I wasn’t going to get in a fight with Autodesk. Trying to trick them into joining the ODA would have been both futile and dumb. I’d been trying for years to get them to join (I was an optimist, once upon a time), and it caused no damage for Autodesk to be able to see the ODA libraries. There wasn’t anything in them that they didn’t know better than we did.

Don’t read too much into Autodesk’s belief in the enforceability of click-through agreements based on this incident. I knew the guy who downloaded the files, and knew that he didn’t have the authority to bind Autodesk to an ODA membership agreement (it would have taken at least a VP to do that.)

This is interesting for more than just the amusement factor; it raises a serious point about the enforceability of click-through agreements. In this case it was a web-based membership agreement, but I’m more interested in software license agreements.

In most cases, the person doing a software installation is unlikely to be a Vice President or higher. It’s quite possible that the installer doesn’t even work directly for the company that is supposedly agreeing to whatever terms may be hidden behind the “I Agree” button. In fact, that’s the situation I’m regularly faced with when I install software for a client. The client certainly doesn’t view the “agreement” and may not even know that it exists. The client hasn’t authorised me to negotiate a contract with anyone, only to get some software working. There’s no “meeting of the minds”. The software vendor may think that the client is bound up tight by the terms of the EULA; the client hasn’t agreed to anything and either doesn’t know the EULA exists or doesn’t consider it to have any validity.

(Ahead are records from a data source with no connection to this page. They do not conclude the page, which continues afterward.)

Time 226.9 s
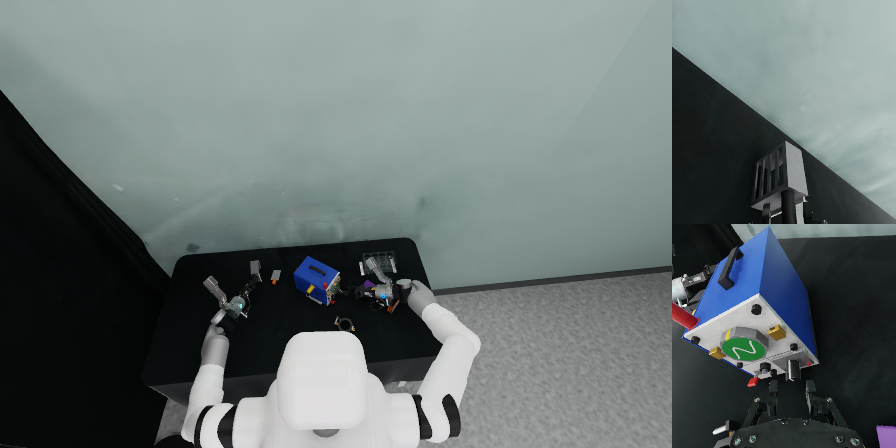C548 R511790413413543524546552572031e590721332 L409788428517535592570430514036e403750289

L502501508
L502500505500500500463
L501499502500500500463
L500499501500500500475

Does it matter? Maybe not. It only really matters when one party or the other doesn’t do the right thing. Fortunately, I have honest clients and I’m confident that they will act in an ethical way on an ongoing basis. But will the software vendors do likewise? I don’t know.

Evan Yares, ODA, Autodesk and click-through agreements

I’ve always found it entertaining when the lawyers of CAD companies do their best to make their clients look like total jerks. The opening shots as presented by Evan Yares in his proposed ODA class-action lawsuit indicate that there is another rich source of recreational reading on its way. I’m sure it’s no fun for the lawyer-paying people involved, though.

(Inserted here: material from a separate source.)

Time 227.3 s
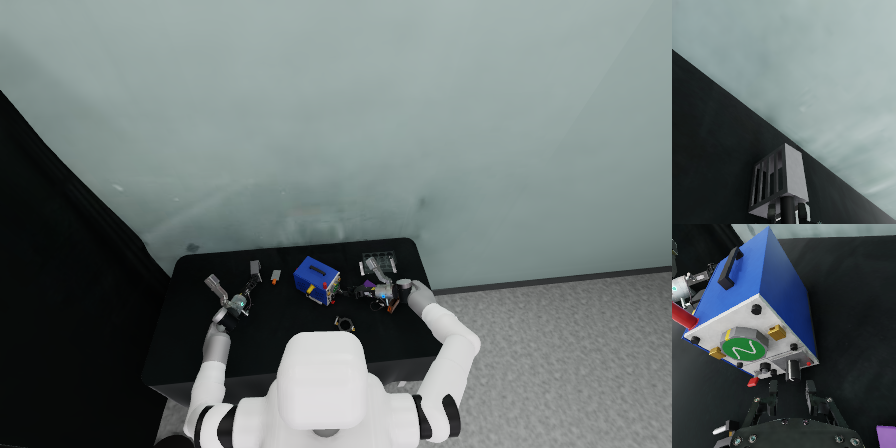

You would think that Autodesk would be rubbing its corporate hands together at the prospect of the ODA being distracted like this. Or maybe not, if the bunfight throws up more little gems like this:

Autodesk had at least once gone to the ODA website, agreed to the click-through membership agreement, received their access password via email, downloaded each and every library on the ODA’s website, then denied they did it. (The ensuing conversation about this, between the ODA and Autodesk, was pretty interesting, to say the least.)

If that’s true (and I would welcome evidence from either party) it certainly puts an interesting slant on what Autodesk thinks about the enforceability of click-through agreements.

On a related subject, see the polls on the right. There has been one running for a while about whether you even read such “agreements”, and I’ve added two more. They ask if you feel morally and legally bound by the terms that lie under that “let me get on with the installation” button.